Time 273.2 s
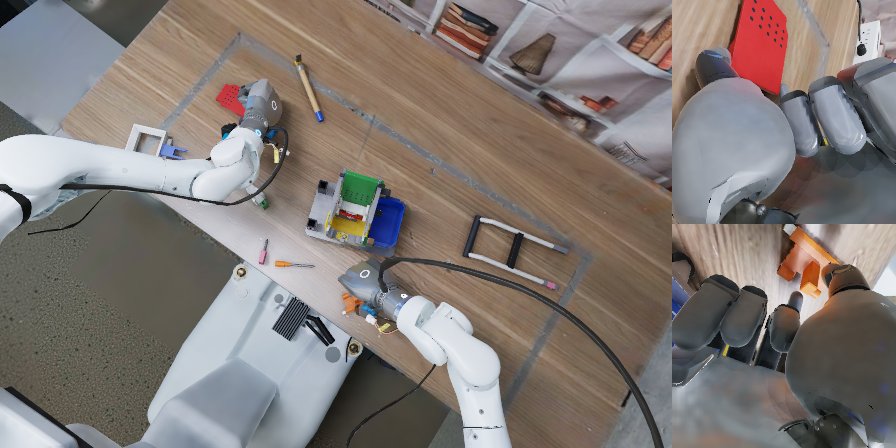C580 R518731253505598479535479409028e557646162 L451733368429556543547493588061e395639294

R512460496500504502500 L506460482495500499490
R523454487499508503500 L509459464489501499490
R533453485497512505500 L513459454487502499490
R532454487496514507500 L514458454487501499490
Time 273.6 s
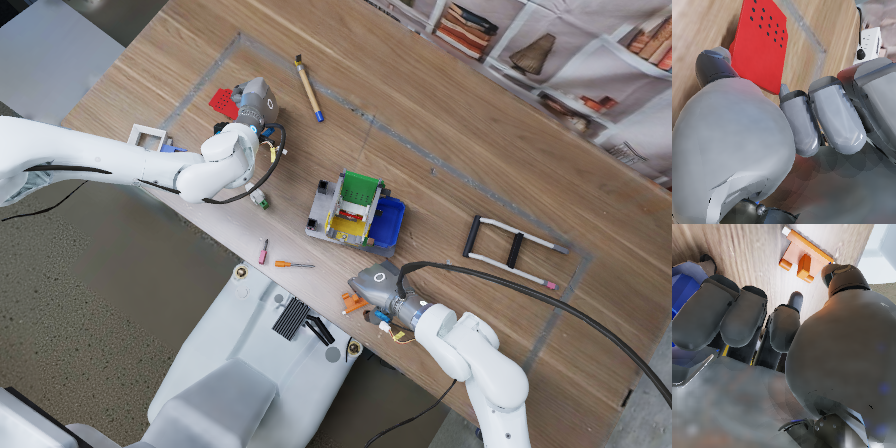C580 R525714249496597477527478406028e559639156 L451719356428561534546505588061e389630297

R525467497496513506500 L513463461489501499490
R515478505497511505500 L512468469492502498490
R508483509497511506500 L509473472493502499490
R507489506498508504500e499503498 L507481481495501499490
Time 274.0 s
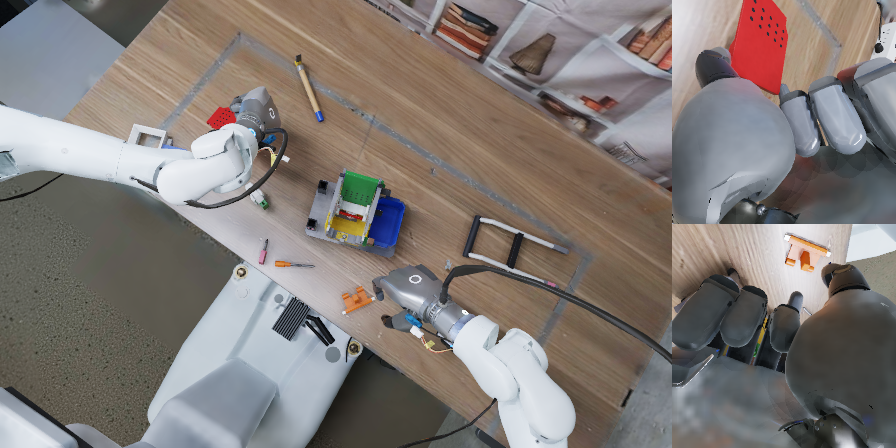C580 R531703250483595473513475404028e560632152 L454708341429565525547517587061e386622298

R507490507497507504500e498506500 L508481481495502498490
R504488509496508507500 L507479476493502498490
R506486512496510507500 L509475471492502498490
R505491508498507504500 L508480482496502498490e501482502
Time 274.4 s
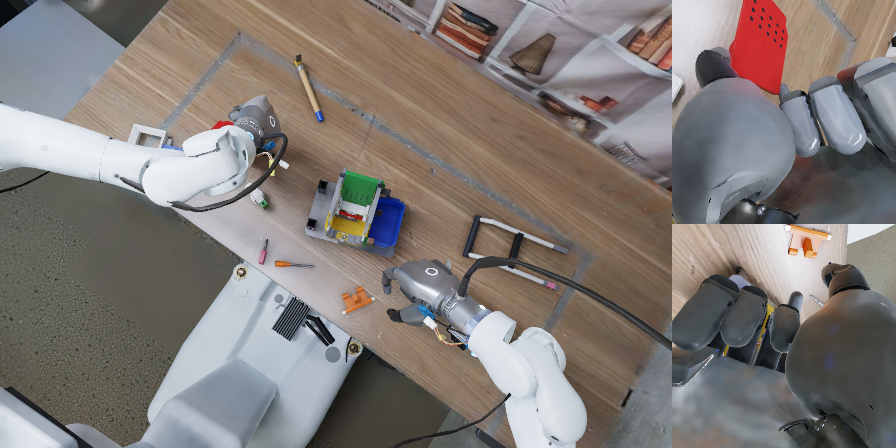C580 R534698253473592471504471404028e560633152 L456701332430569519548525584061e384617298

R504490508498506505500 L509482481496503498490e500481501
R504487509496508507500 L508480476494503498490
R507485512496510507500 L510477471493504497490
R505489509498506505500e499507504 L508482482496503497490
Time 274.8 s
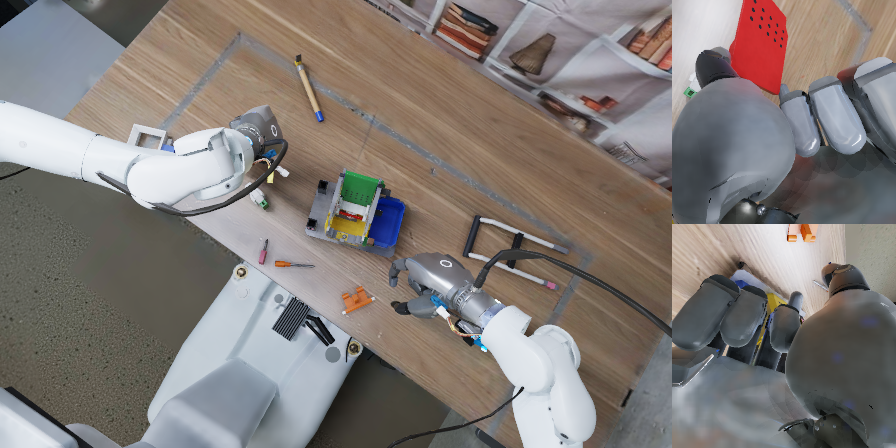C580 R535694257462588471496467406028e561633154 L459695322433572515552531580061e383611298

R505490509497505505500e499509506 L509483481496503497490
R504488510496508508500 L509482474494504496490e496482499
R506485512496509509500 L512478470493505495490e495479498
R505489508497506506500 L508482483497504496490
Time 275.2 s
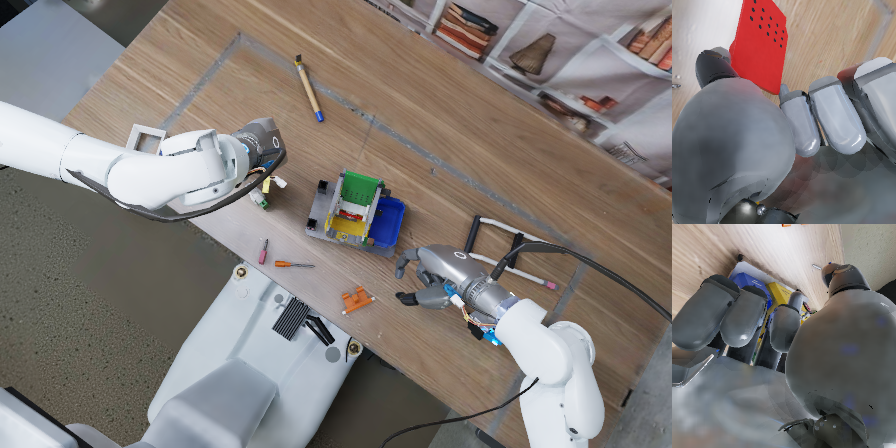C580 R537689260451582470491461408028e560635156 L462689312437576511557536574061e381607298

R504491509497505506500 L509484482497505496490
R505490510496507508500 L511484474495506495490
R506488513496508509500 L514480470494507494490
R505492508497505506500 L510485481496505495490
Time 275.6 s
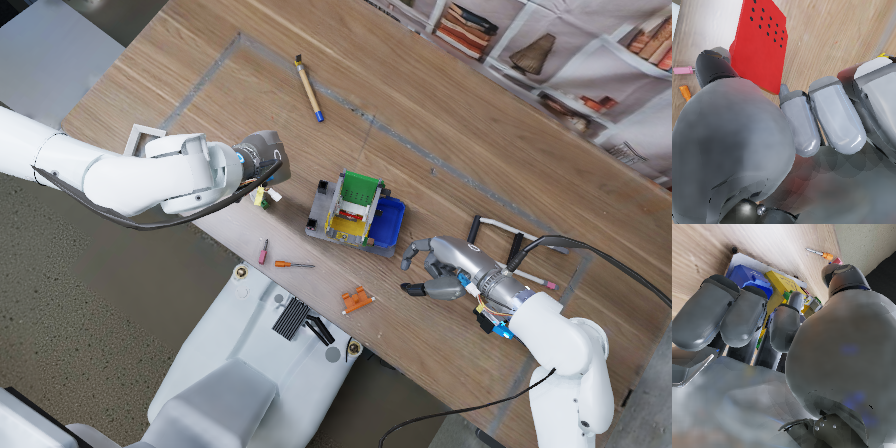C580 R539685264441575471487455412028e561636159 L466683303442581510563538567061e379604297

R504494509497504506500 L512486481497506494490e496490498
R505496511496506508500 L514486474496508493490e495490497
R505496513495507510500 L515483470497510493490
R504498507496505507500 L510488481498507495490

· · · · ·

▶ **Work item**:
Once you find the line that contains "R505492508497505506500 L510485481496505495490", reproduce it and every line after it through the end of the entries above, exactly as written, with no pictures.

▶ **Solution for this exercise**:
R505492508497505506500 L510485481496505495490
Time 275.6 s
C580 R539685264441575471487455412028e561636159 L466683303442581510563538567061e379604297

R504494509497504506500 L512486481497506494490e496490498
R505496511496506508500 L514486474496508493490e495490497
R505496513495507510500 L515483470497510493490
R504498507496505507500 L510488481498507495490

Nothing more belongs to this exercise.